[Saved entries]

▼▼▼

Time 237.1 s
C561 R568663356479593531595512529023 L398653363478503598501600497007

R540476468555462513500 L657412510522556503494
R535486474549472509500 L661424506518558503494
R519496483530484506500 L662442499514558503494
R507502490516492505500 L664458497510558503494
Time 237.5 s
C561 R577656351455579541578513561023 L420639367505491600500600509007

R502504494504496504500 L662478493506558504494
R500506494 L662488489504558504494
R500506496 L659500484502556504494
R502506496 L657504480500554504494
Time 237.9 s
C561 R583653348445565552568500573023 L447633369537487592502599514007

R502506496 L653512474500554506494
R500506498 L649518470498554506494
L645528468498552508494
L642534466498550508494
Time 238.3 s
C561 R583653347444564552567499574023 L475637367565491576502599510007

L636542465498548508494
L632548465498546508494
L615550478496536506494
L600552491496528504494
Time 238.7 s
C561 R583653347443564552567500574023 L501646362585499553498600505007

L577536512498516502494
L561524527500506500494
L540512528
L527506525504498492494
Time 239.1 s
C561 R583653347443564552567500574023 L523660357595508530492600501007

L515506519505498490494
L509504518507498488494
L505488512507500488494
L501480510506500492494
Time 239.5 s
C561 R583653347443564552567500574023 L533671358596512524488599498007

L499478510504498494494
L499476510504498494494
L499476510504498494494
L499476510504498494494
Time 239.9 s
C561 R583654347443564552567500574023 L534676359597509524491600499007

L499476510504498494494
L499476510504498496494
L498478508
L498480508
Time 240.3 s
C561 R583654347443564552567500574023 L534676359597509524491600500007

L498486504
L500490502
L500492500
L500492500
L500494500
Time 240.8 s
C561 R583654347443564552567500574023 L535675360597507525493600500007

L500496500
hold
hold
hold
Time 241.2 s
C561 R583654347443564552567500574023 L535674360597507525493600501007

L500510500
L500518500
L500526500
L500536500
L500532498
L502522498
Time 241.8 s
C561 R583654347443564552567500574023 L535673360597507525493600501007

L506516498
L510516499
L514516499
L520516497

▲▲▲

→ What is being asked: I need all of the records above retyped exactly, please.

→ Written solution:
Time 237.1 s
C561 R568663356479593531595512529023 L398653363478503598501600497007

R540476468555462513500 L657412510522556503494
R535486474549472509500 L661424506518558503494
R519496483530484506500 L662442499514558503494
R507502490516492505500 L664458497510558503494
Time 237.5 s
C561 R577656351455579541578513561023 L420639367505491600500600509007

R502504494504496504500 L662478493506558504494
R500506494 L662488489504558504494
R500506496 L659500484502556504494
R502506496 L657504480500554504494
Time 237.9 s
C561 R583653348445565552568500573023 L447633369537487592502599514007

R502506496 L653512474500554506494
R500506498 L649518470498554506494
L645528468498552508494
L642534466498550508494
Time 238.3 s
C561 R583653347444564552567499574023 L475637367565491576502599510007

L636542465498548508494
L632548465498546508494
L615550478496536506494
L600552491496528504494
Time 238.7 s
C561 R583653347443564552567500574023 L501646362585499553498600505007

L577536512498516502494
L561524527500506500494
L540512528
L527506525504498492494
Time 239.1 s
C561 R583653347443564552567500574023 L523660357595508530492600501007

L515506519505498490494
L509504518507498488494
L505488512507500488494
L501480510506500492494
Time 239.5 s
C561 R583653347443564552567500574023 L533671358596512524488599498007

L499478510504498494494
L499476510504498494494
L499476510504498494494
L499476510504498494494
Time 239.9 s
C561 R583654347443564552567500574023 L534676359597509524491600499007

L499476510504498494494
L499476510504498496494
L498478508
L498480508
Time 240.3 s
C561 R583654347443564552567500574023 L534676359597509524491600500007

L498486504
L500490502
L500492500
L500492500
L500494500
Time 240.8 s
C561 R583654347443564552567500574023 L535675360597507525493600500007

L500496500
hold
hold
hold
Time 241.2 s
C561 R583654347443564552567500574023 L535674360597507525493600501007

L500510500
L500518500
L500526500
L500536500
L500532498
L502522498
Time 241.8 s
C561 R583654347443564552567500574023 L535673360597507525493600501007

L506516498
L510516499
L514516499
L520516497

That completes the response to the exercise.